This talk is free and open to the public. Pack a lunch and come on in!
– Tuesday, 26 June, 6:00PM : Stephen Bush of Brown University is on-hand to discuss his new book, William James on Democratic individuality. William James advocated a philosophy of democracy and pluralism that emphasizes individual and collective responsibility for our social arrangements, our morality, and our religion. In James’s view, democracy resides first and foremost not in governmental institutions but rather in the characteristics of individuals and in qualities of mind and conduct. It is a philosophy for social change, counseling action and hope despite the manifold challenges facing democratic politics, and these issues still resonate strongly today. Stephen Bush explores how these themes connect to James’s philosophy of religion, his moral thought, his epistemology, his psychology, and his metaphysics.
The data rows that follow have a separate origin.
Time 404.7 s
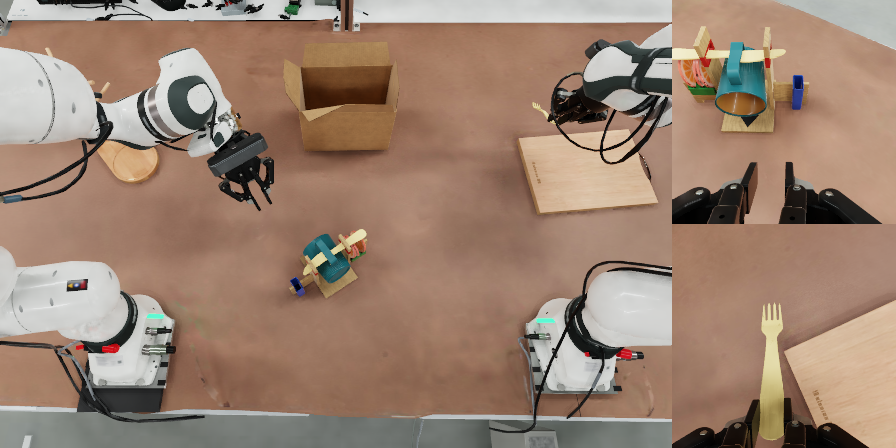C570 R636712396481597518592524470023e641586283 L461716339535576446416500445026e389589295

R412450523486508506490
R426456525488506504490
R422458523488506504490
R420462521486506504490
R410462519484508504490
This talk is open to the public, registration required with fee of $10 (no charge for MHS Fellows and Members or EBT cardholders).
– Wednesday, 27 June, 12:00PM : Judith Harford of University College Dublin leads the second Brown Bag talk of the week, and it is called “The Gendering of Diaspora: Irish American Women Teachers and the Rise of the Irish American Elites, 1880-1920.” This talk examines the education, professional training and wider public activism of first-generation Irish American women teachers during the peak of Irish emigration to the United States.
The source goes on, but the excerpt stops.